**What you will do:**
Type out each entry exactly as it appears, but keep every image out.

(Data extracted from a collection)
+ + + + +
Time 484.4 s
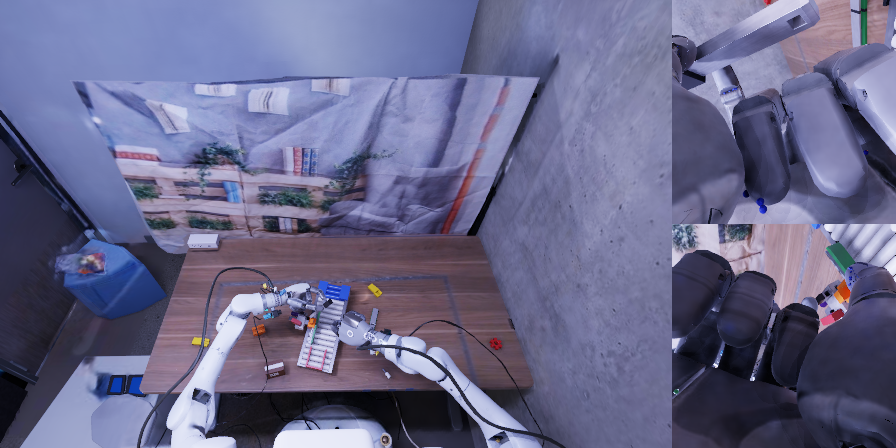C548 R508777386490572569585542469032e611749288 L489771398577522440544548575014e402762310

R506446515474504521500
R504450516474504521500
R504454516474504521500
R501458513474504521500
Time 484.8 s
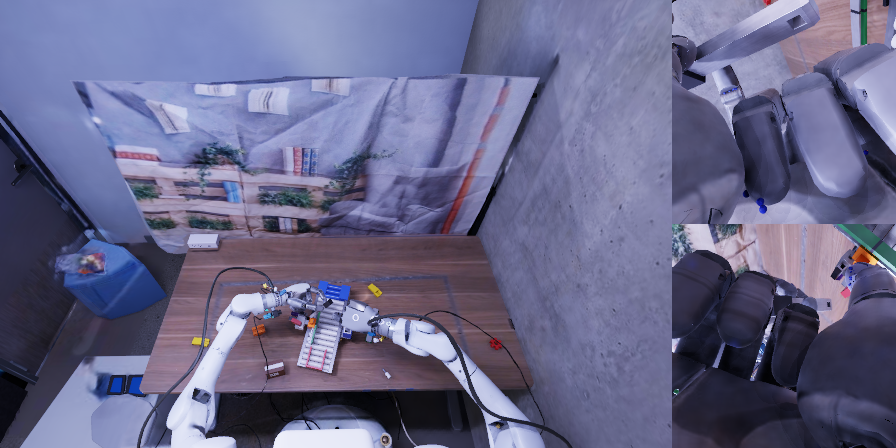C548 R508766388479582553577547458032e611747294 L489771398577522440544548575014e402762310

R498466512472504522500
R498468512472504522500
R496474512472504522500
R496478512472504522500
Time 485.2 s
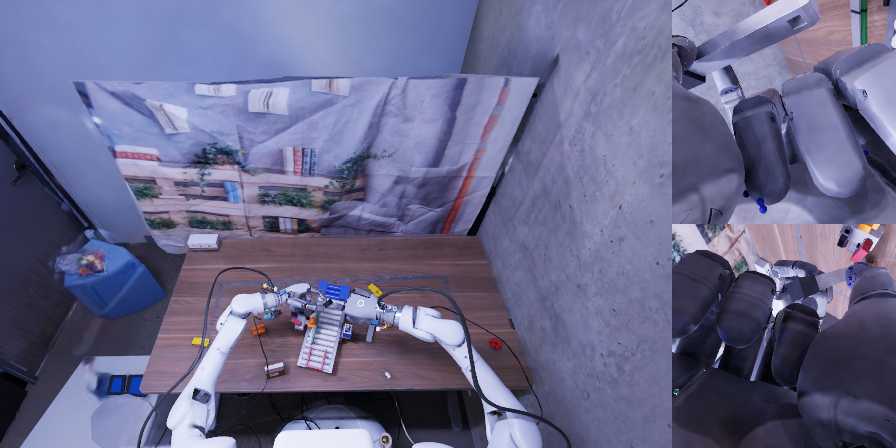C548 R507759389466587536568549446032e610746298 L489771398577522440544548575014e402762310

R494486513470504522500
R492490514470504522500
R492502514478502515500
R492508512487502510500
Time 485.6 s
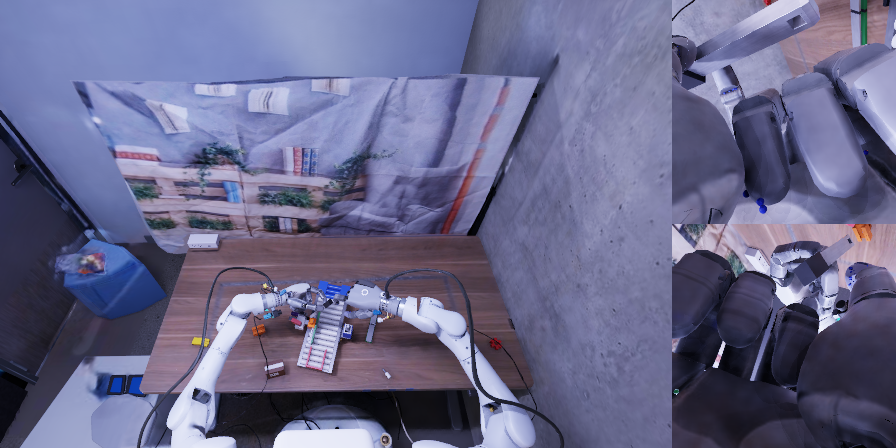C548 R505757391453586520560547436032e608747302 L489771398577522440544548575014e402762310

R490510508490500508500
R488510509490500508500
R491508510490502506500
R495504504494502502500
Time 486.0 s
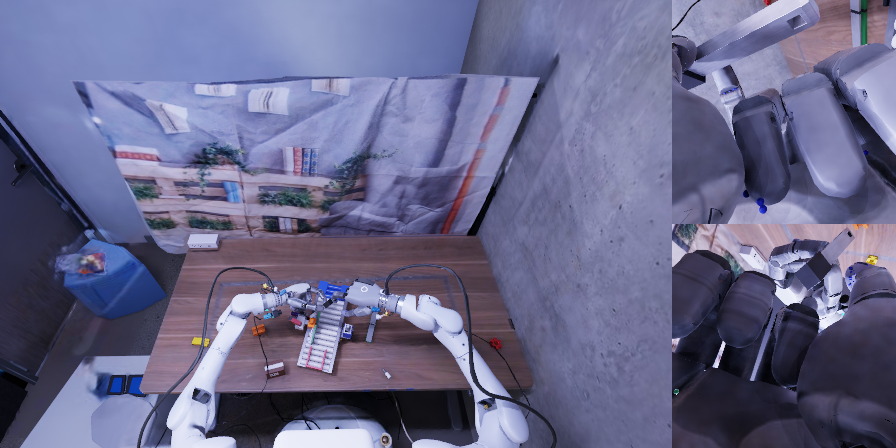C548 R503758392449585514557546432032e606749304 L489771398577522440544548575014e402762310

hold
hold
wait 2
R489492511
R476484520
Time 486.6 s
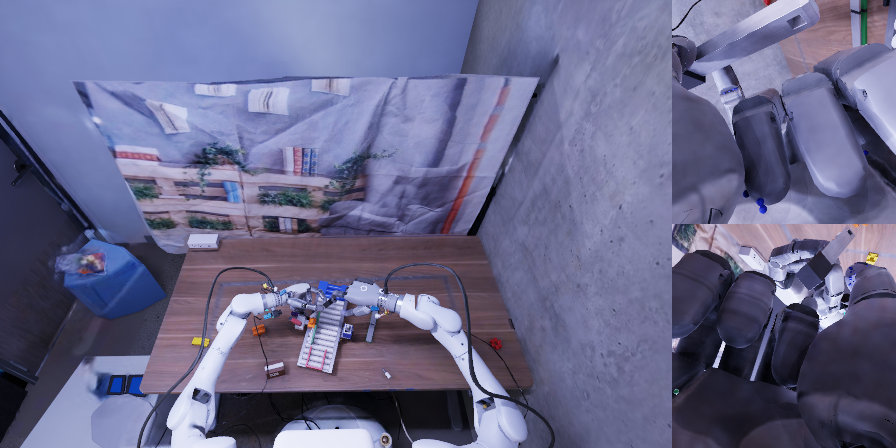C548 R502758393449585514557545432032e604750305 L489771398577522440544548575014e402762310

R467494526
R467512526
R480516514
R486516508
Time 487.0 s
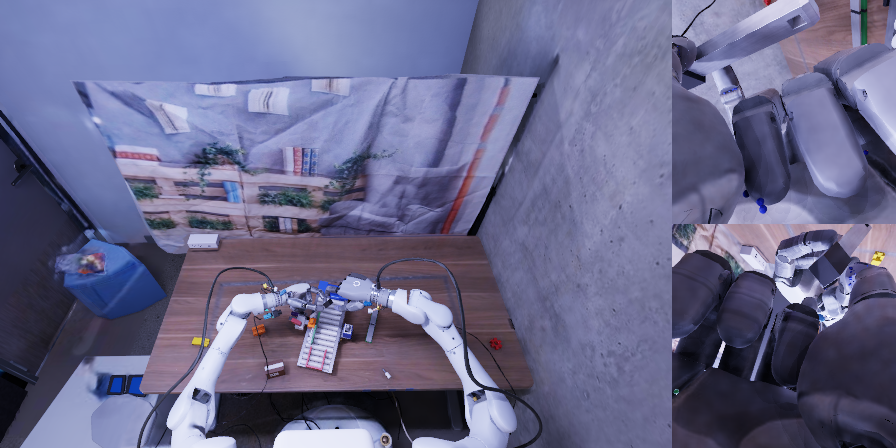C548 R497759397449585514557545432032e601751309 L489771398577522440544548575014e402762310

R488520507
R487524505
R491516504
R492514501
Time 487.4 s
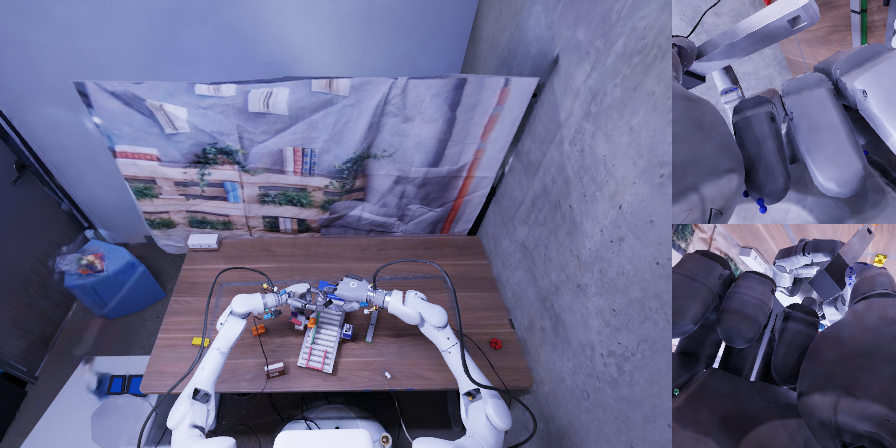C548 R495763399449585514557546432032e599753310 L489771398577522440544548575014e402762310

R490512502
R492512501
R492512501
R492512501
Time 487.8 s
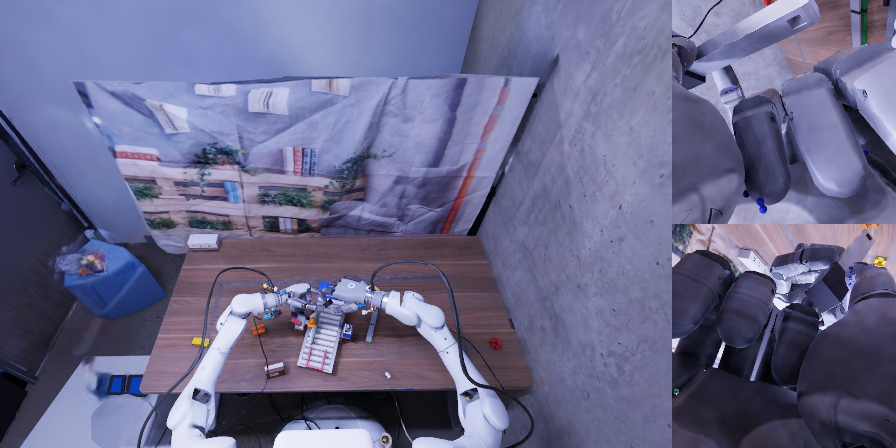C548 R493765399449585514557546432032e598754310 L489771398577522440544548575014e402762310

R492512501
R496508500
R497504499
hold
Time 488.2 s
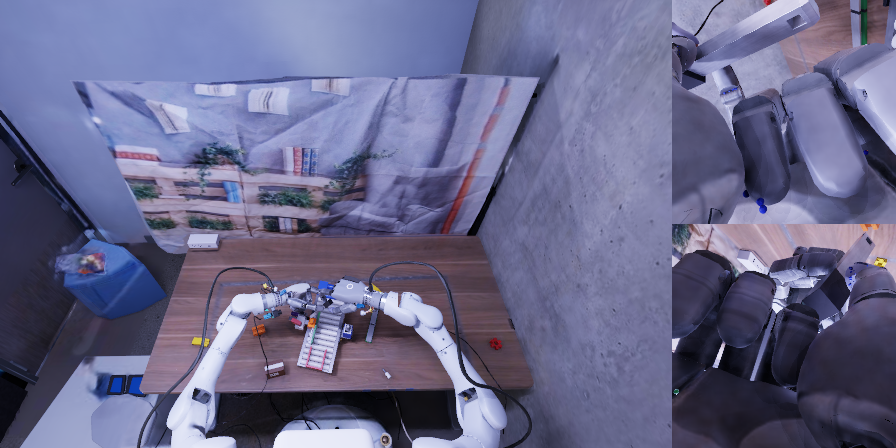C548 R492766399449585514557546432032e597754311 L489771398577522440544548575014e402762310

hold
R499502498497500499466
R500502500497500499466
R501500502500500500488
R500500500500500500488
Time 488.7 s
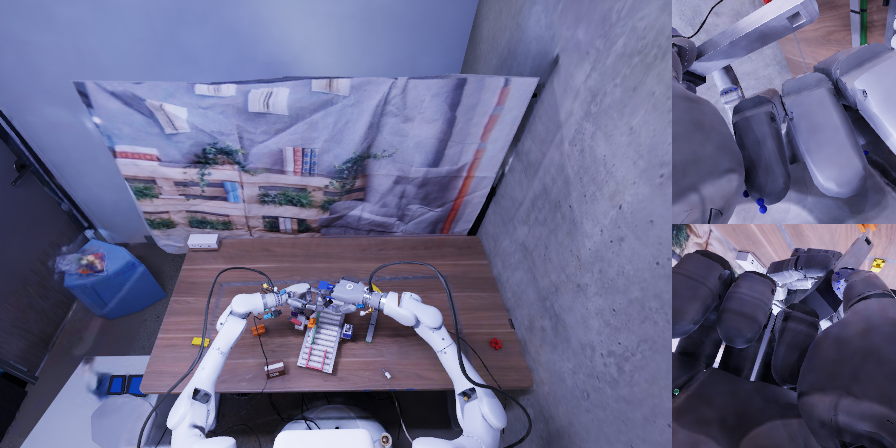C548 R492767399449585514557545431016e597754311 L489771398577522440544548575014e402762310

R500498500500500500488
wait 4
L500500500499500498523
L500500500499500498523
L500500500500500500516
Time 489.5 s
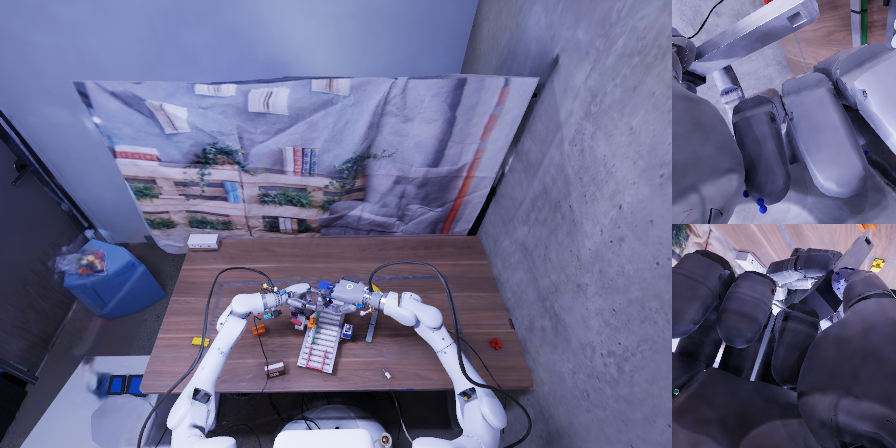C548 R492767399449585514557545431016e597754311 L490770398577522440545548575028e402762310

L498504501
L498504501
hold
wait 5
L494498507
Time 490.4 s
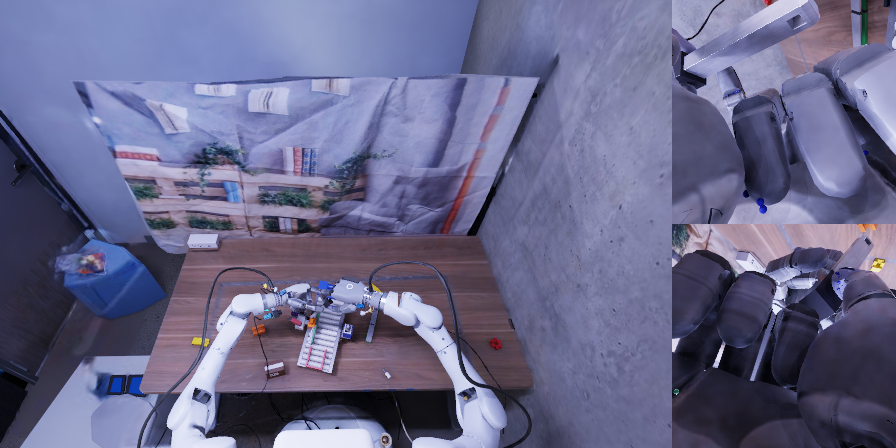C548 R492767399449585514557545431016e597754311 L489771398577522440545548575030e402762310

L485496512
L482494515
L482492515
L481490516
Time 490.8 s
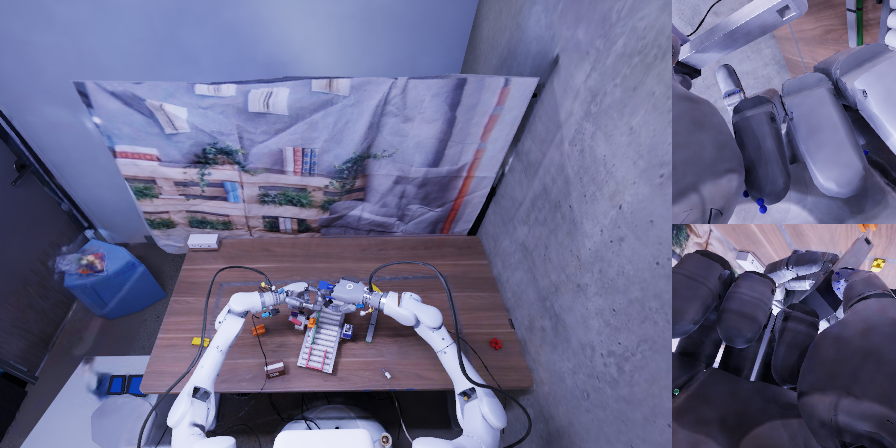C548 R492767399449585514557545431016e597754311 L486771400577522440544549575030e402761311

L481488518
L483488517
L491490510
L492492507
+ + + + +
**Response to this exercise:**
Time 484.4 s
C548 R508777386490572569585542469032e611749288 L489771398577522440544548575014e402762310

R506446515474504521500
R504450516474504521500
R504454516474504521500
R501458513474504521500
Time 484.8 s
C548 R508766388479582553577547458032e611747294 L489771398577522440544548575014e402762310

R498466512472504522500
R498468512472504522500
R496474512472504522500
R496478512472504522500
Time 485.2 s
C548 R507759389466587536568549446032e610746298 L489771398577522440544548575014e402762310

R494486513470504522500
R492490514470504522500
R492502514478502515500
R492508512487502510500
Time 485.6 s
C548 R505757391453586520560547436032e608747302 L489771398577522440544548575014e402762310

R490510508490500508500
R488510509490500508500
R491508510490502506500
R495504504494502502500
Time 486.0 s
C548 R503758392449585514557546432032e606749304 L489771398577522440544548575014e402762310

hold
hold
wait 2
R489492511
R476484520
Time 486.6 s
C548 R502758393449585514557545432032e604750305 L489771398577522440544548575014e402762310

R467494526
R467512526
R480516514
R486516508
Time 487.0 s
C548 R497759397449585514557545432032e601751309 L489771398577522440544548575014e402762310

R488520507
R487524505
R491516504
R492514501
Time 487.4 s
C548 R495763399449585514557546432032e599753310 L489771398577522440544548575014e402762310

R490512502
R492512501
R492512501
R492512501
Time 487.8 s
C548 R493765399449585514557546432032e598754310 L489771398577522440544548575014e402762310

R492512501
R496508500
R497504499
hold
Time 488.2 s
C548 R492766399449585514557546432032e597754311 L489771398577522440544548575014e402762310

hold
R499502498497500499466
R500502500497500499466
R501500502500500500488
R500500500500500500488
Time 488.7 s
C548 R492767399449585514557545431016e597754311 L489771398577522440544548575014e402762310

R500498500500500500488
wait 4
L500500500499500498523
L500500500499500498523
L500500500500500500516
Time 489.5 s
C548 R492767399449585514557545431016e597754311 L490770398577522440545548575028e402762310

L498504501
L498504501
hold
wait 5
L494498507
Time 490.4 s
C548 R492767399449585514557545431016e597754311 L489771398577522440545548575030e402762310

L485496512
L482494515
L482492515
L481490516
Time 490.8 s
C548 R492767399449585514557545431016e597754311 L486771400577522440544549575030e402761311

L481488518
L483488517
L491490510
L492492507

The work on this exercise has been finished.